For a given network, suppose that at each time step one unit of the relevant quantity, the information is exchanged between every pair of nodes and transmitted along the shortest path connecting them. The load at a node is then the total number of shortest paths passing through the node (Goh et al., 2001; Newman, 2001; Holme and Kim, 2002). The capacity of a node is the maximum load that the node can handle. The capacity C_j of node j is proportional to its initial load L_j, C_j = (1 + α) L_j, j = 1, 2, …, N, where the constant α ≥ 0 is the tolerance parameter, and N is the initial number of nodes. In our research, we define α = 0. When all the nodes are on, the network operates in a free-flow state. But, the removal of nodes in general changes the distribution of shortest paths. The load at a particular node can then change. If it increases and becomes larger than the capacity, the corresponding node fails. Any failure leads to a new redistribution of loads, and, as a result, subsequent failures can occur.

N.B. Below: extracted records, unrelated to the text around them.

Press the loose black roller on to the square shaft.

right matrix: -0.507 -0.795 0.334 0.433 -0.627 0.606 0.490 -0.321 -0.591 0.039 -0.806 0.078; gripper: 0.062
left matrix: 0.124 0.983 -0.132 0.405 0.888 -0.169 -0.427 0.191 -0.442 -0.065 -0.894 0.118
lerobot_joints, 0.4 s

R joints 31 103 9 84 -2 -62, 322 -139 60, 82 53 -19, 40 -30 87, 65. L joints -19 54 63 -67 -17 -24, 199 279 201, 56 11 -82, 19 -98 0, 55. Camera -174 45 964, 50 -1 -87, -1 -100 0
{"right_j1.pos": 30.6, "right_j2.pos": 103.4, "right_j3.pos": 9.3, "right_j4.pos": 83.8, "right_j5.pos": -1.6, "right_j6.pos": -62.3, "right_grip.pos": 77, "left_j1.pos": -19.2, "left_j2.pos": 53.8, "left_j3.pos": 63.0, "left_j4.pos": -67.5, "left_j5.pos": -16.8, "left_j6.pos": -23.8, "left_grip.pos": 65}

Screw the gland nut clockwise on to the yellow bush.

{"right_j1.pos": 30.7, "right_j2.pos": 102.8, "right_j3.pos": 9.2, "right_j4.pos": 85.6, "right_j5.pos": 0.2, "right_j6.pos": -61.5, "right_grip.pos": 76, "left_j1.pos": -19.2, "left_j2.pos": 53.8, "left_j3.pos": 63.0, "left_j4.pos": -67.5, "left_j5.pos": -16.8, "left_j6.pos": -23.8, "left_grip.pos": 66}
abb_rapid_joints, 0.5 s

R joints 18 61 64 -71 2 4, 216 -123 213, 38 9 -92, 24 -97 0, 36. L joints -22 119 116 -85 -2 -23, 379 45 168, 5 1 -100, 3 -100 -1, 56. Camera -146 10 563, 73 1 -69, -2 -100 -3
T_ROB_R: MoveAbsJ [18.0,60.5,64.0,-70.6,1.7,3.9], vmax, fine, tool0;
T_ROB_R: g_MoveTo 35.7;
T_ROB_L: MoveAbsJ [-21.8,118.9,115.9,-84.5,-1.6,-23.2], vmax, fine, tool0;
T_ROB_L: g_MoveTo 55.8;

The Algorithm of Cascading Failure Model

Based on the above mentioned definitions and symbols, we present the algorithm of cascading failure model as follows:

(1) Input the weight matrix of complex gene network G = (V, E, W).

(2) Calculate initial load $L_j^0$ of node j and its capacity $C_j=\left(1+\alpha \right)L_j^0$, j = 1,2, …, N, i = 1.

(3) Delete node i and its incident edges in the network, i = 1, 2, …, N.

(4) Calculate the load of every node in the present network and compare the capacity with the load of every node. If the load is lesser than the capacity for every node in the present network, then go to (5), otherwise, delete every node and its incident edges whose load is greater than its capacity, go to (4).

(5) If the size-ratio of cascading failure after deleting node i is greater than or equal to the threshold t_cf of network failure, then the network breaks down.

(6) i = i + 1 If i < N, then go to (3).

The Judgment of Cascading Failure

(1) The criteria of a node’s failure.

(i) If the load of a node is greater than its capacity, then it is called a failure node.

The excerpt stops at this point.